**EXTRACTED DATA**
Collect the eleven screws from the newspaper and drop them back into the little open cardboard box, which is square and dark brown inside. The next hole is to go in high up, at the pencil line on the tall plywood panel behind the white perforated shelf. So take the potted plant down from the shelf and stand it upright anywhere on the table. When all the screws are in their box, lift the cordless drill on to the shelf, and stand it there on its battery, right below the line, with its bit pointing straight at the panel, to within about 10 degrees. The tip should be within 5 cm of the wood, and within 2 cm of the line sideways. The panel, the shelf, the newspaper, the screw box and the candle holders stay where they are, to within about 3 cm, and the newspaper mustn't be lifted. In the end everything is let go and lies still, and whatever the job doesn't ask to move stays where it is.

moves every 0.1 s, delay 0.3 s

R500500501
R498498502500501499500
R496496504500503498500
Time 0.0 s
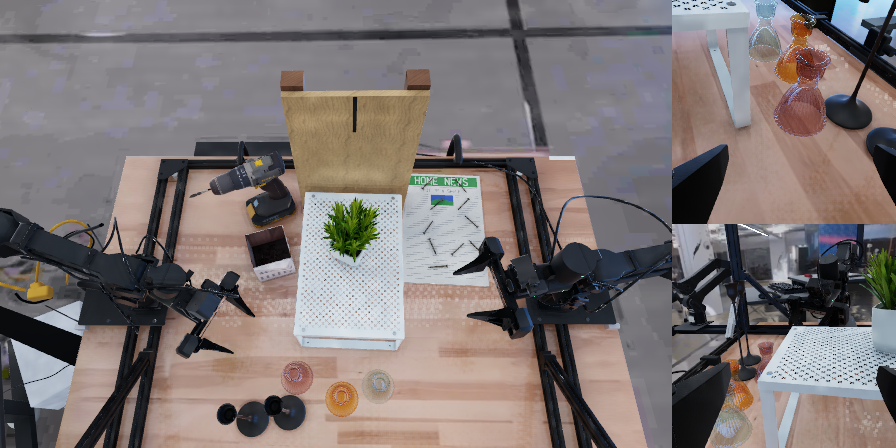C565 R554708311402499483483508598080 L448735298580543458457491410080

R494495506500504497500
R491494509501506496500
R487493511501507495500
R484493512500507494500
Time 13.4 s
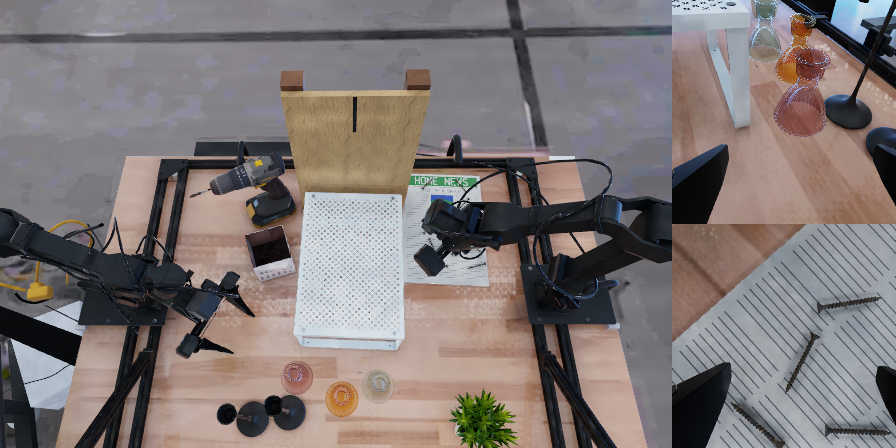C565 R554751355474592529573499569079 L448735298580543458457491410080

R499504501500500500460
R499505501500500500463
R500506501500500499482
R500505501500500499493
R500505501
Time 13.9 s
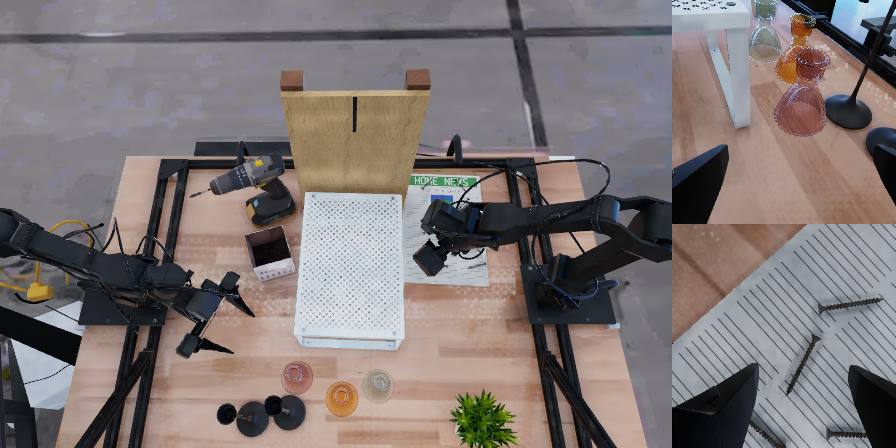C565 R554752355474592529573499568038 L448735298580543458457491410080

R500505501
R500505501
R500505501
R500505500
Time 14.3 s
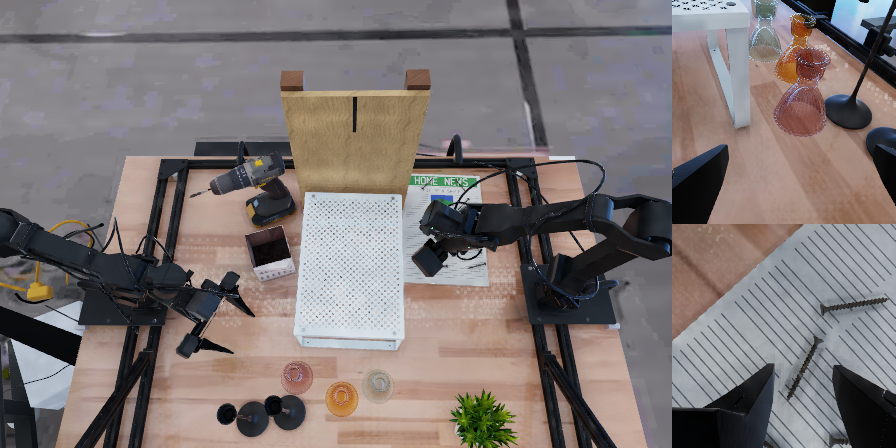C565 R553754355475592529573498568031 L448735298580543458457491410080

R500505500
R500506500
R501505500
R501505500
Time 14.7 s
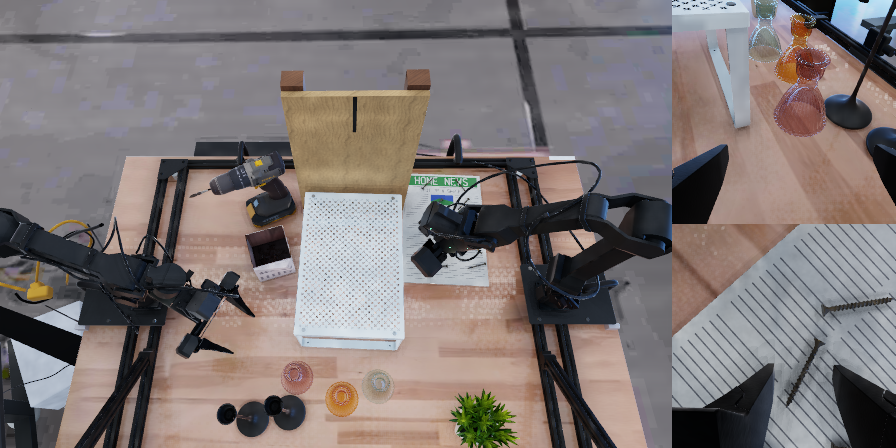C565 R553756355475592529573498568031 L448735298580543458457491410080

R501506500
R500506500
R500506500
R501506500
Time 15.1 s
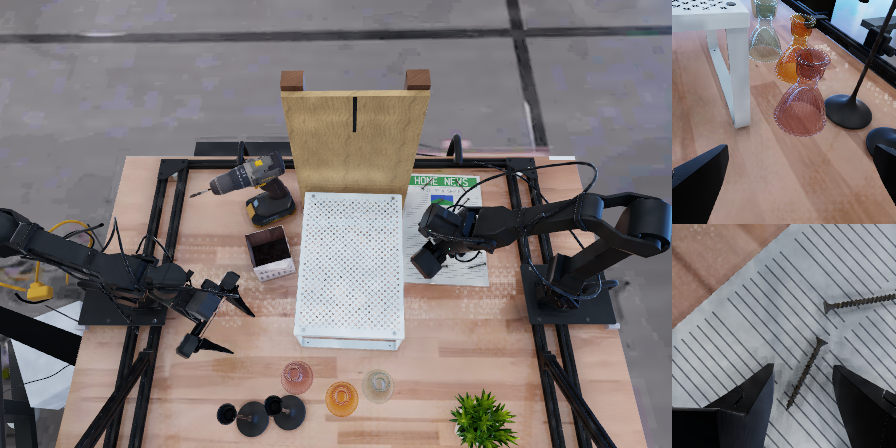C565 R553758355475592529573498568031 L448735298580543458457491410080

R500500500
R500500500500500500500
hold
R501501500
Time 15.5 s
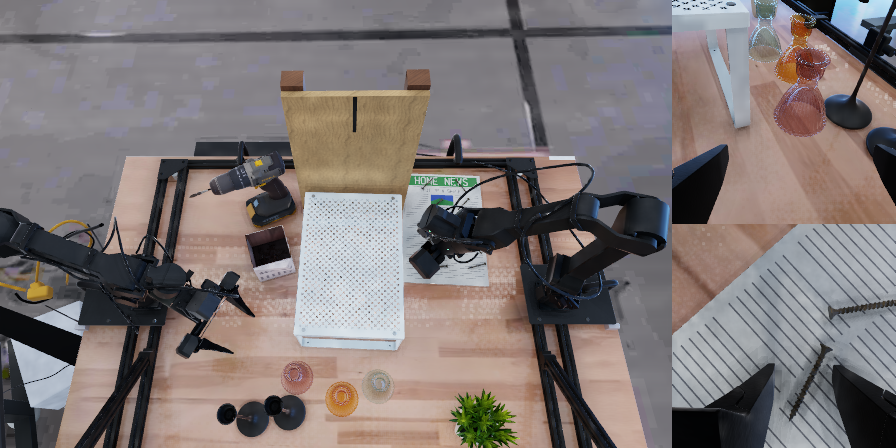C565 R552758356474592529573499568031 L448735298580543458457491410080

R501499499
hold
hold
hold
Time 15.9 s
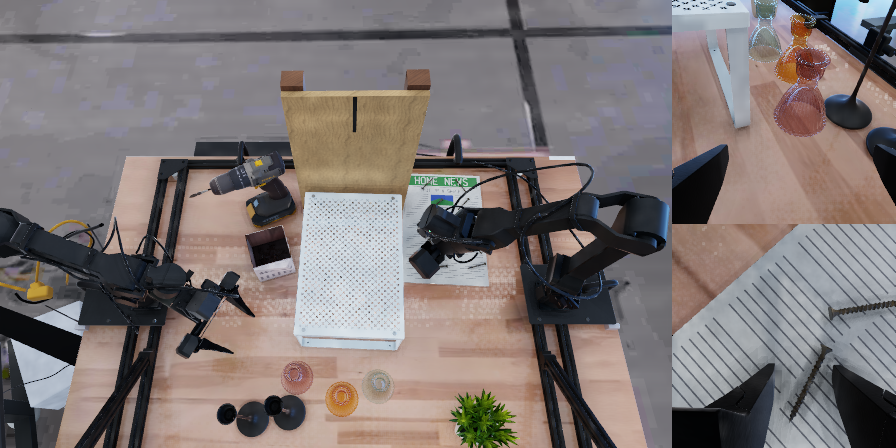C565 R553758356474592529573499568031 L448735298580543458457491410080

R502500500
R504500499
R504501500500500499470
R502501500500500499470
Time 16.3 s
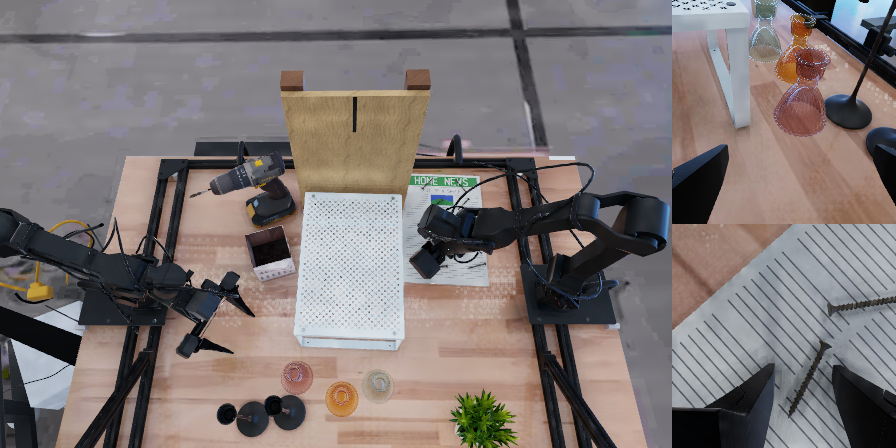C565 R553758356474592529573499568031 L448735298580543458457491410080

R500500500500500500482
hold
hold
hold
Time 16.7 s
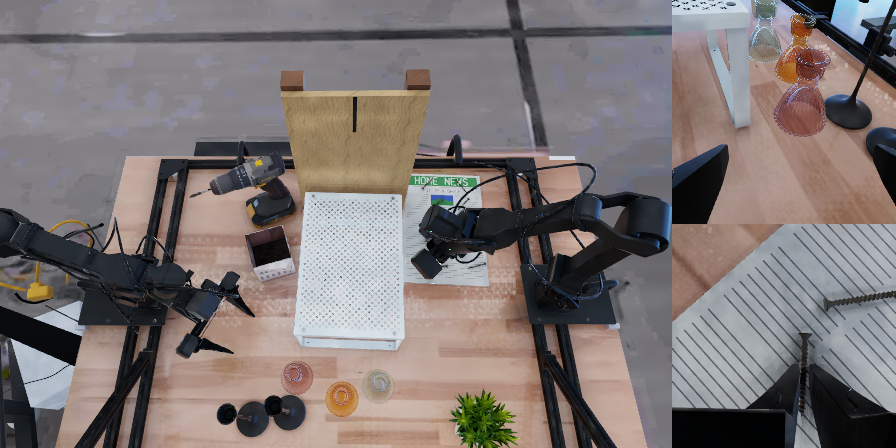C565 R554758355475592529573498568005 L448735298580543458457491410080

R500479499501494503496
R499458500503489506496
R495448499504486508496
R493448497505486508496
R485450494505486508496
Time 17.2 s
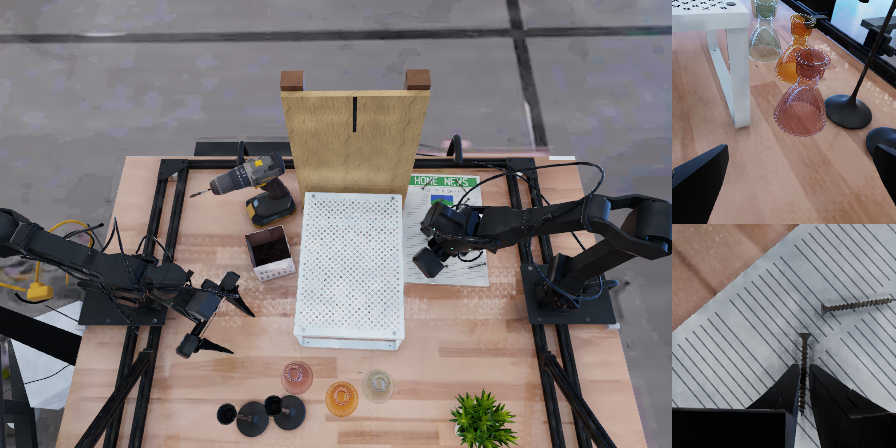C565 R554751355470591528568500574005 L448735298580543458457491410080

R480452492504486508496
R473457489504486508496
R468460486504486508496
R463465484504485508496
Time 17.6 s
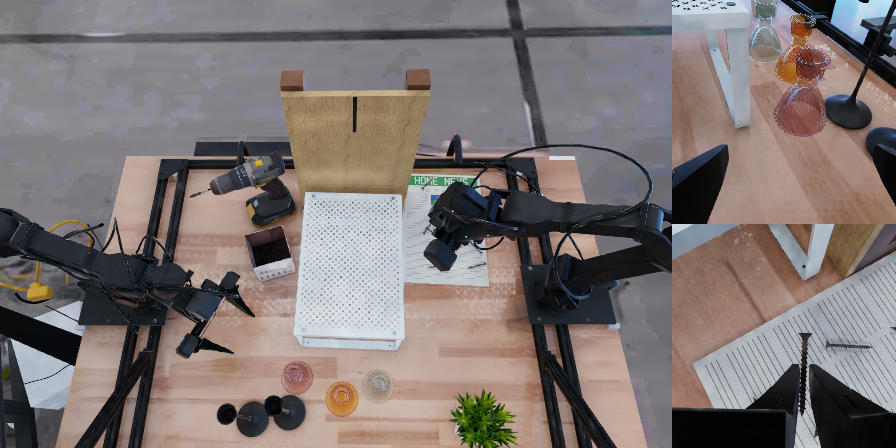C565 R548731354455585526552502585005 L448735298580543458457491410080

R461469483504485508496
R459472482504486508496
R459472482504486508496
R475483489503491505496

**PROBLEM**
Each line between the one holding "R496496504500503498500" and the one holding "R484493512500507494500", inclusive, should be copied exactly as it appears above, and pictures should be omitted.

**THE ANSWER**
R496496504500503498500
Time 0.0 s
C565 R554708311402499483483508598080 L448735298580543458457491410080

R494495506500504497500
R491494509501506496500
R487493511501507495500
R484493512500507494500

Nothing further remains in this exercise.